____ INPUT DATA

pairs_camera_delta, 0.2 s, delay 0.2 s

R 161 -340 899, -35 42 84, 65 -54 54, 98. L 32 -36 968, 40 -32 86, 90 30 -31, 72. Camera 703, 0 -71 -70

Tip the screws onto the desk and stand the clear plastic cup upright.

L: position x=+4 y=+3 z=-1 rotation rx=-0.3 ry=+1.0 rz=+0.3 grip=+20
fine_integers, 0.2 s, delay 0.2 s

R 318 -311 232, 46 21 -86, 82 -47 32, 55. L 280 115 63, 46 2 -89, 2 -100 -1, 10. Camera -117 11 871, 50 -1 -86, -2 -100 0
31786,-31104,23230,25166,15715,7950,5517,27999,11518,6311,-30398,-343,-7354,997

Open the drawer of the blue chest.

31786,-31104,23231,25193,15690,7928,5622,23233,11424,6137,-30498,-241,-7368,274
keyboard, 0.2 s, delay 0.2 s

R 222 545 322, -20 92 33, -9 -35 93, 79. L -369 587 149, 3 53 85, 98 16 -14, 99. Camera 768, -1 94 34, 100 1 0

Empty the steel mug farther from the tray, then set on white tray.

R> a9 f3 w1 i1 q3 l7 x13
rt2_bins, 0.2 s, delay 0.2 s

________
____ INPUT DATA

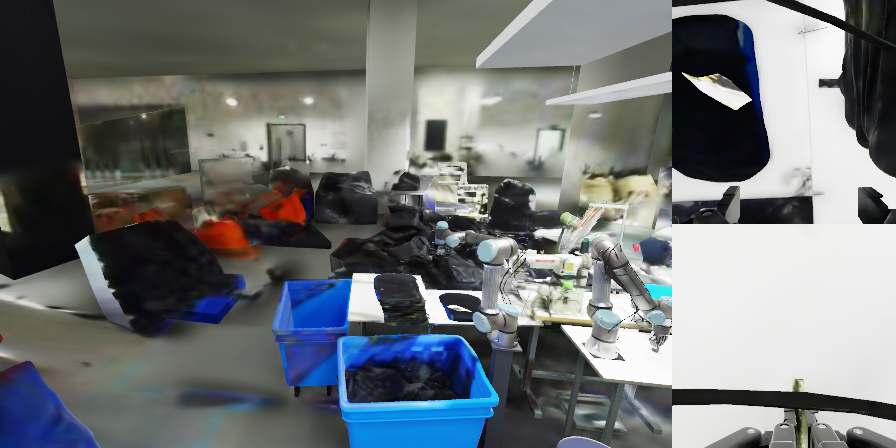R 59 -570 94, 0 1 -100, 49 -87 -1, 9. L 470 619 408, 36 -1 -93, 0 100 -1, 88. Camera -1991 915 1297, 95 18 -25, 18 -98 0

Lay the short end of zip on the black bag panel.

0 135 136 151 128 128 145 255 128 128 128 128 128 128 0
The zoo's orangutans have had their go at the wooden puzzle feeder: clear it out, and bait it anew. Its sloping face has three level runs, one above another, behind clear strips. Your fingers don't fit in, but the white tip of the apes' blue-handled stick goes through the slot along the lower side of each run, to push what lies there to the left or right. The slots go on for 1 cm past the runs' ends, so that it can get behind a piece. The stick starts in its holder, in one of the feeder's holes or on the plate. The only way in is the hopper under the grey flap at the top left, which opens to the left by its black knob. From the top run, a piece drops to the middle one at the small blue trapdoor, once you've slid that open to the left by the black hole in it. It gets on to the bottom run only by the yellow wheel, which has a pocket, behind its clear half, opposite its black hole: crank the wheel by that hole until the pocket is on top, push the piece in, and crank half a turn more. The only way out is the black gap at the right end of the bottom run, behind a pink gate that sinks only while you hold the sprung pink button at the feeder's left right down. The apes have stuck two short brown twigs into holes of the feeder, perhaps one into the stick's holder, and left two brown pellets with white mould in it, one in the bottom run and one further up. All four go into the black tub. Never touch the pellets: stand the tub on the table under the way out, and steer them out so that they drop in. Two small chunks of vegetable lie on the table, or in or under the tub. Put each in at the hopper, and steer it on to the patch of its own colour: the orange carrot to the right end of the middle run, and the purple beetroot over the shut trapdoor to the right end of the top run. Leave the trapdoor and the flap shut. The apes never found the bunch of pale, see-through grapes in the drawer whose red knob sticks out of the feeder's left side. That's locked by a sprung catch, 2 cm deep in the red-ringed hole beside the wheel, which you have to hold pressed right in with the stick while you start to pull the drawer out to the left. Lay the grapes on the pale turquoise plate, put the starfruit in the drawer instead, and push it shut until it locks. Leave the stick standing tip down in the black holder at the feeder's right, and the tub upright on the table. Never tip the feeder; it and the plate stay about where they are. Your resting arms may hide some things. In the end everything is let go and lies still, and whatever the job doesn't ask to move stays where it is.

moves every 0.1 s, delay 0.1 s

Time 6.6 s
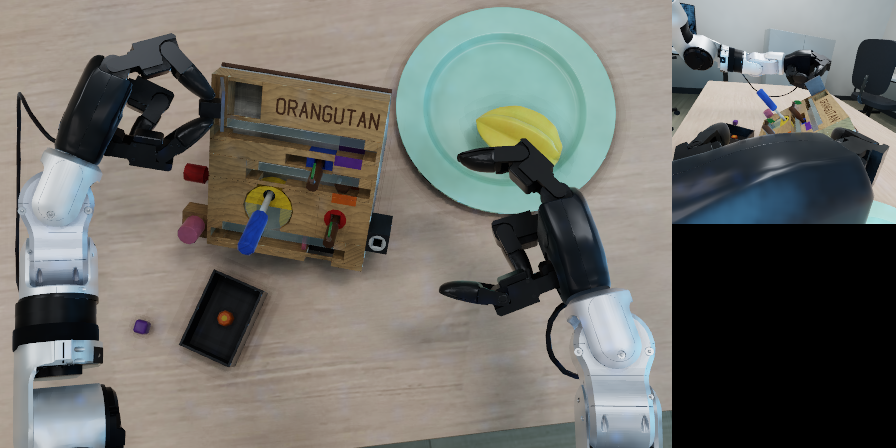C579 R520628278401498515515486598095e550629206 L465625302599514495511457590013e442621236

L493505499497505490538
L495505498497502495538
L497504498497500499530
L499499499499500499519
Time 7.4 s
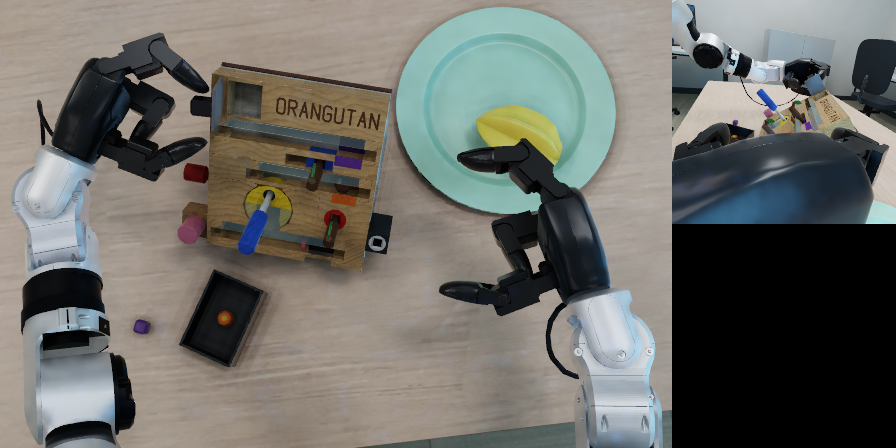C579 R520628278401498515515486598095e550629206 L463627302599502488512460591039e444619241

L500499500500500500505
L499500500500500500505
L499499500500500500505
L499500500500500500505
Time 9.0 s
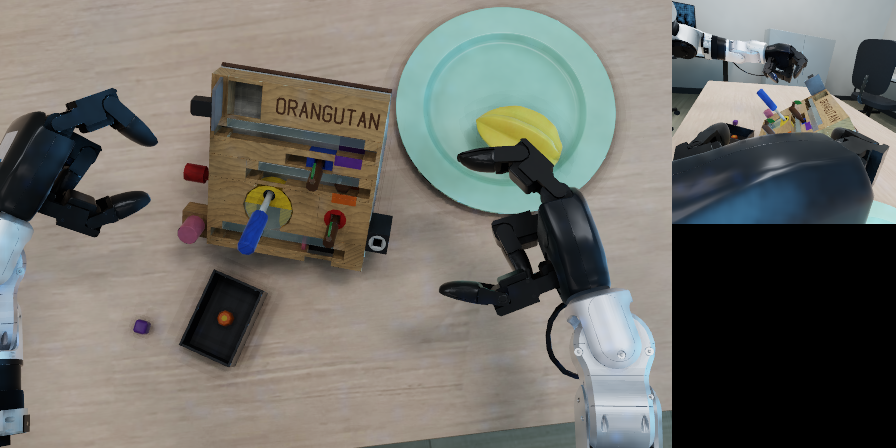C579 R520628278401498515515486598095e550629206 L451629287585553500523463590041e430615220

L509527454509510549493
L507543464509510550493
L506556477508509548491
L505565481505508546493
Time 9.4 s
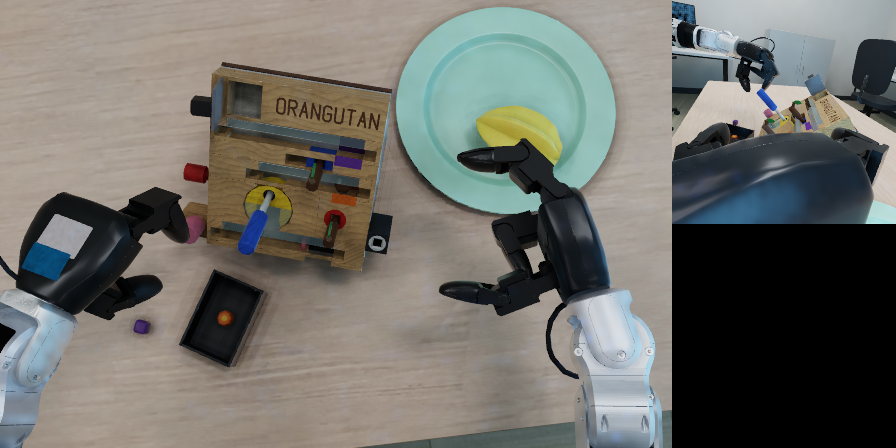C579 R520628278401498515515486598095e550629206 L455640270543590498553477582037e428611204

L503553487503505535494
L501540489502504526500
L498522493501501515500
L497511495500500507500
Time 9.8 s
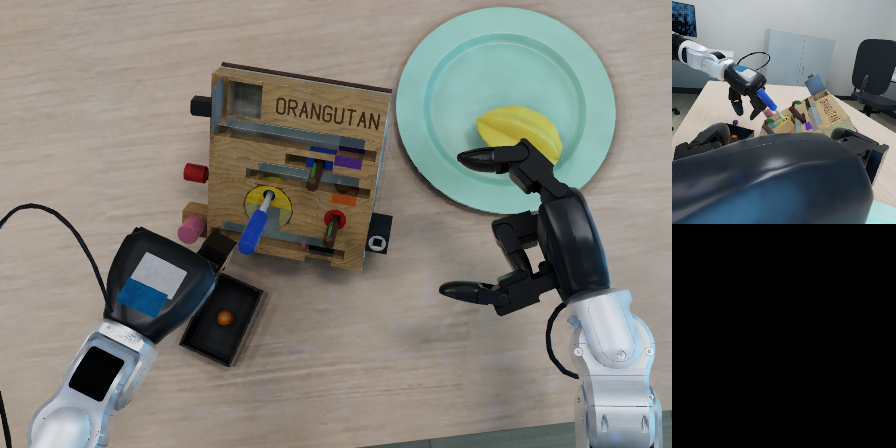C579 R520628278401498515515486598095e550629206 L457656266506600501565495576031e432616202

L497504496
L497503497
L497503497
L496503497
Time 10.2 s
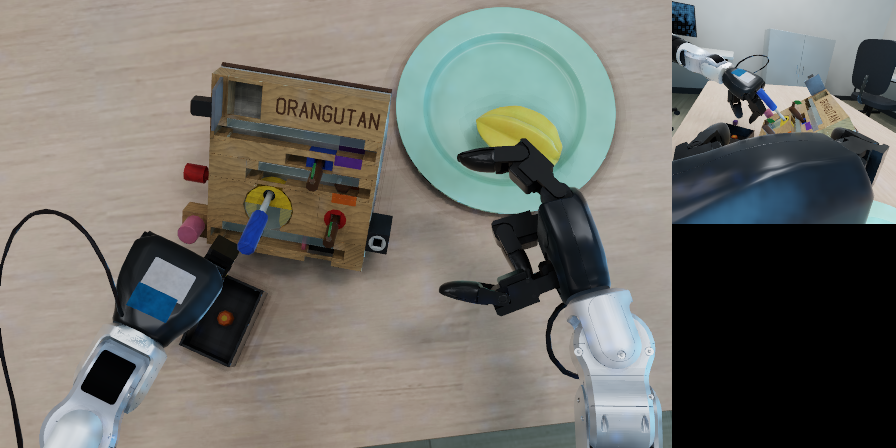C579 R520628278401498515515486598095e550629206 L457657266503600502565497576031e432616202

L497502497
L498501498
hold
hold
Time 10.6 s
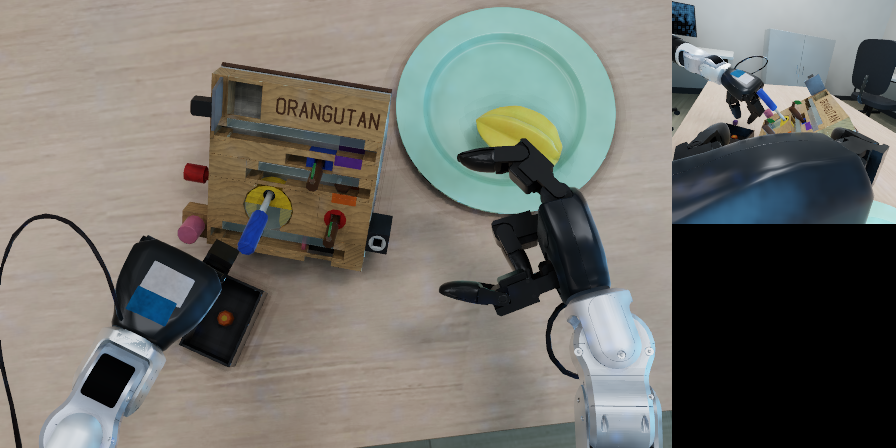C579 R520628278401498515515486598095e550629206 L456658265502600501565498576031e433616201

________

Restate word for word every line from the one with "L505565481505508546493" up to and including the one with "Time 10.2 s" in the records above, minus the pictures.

L505565481505508546493
Time 9.4 s
C579 R520628278401498515515486598095e550629206 L455640270543590498553477582037e428611204

L503553487503505535494
L501540489502504526500
L498522493501501515500
L497511495500500507500
Time 9.8 s
C579 R520628278401498515515486598095e550629206 L457656266506600501565495576031e432616202

L497504496
L497503497
L497503497
L496503497
Time 10.2 s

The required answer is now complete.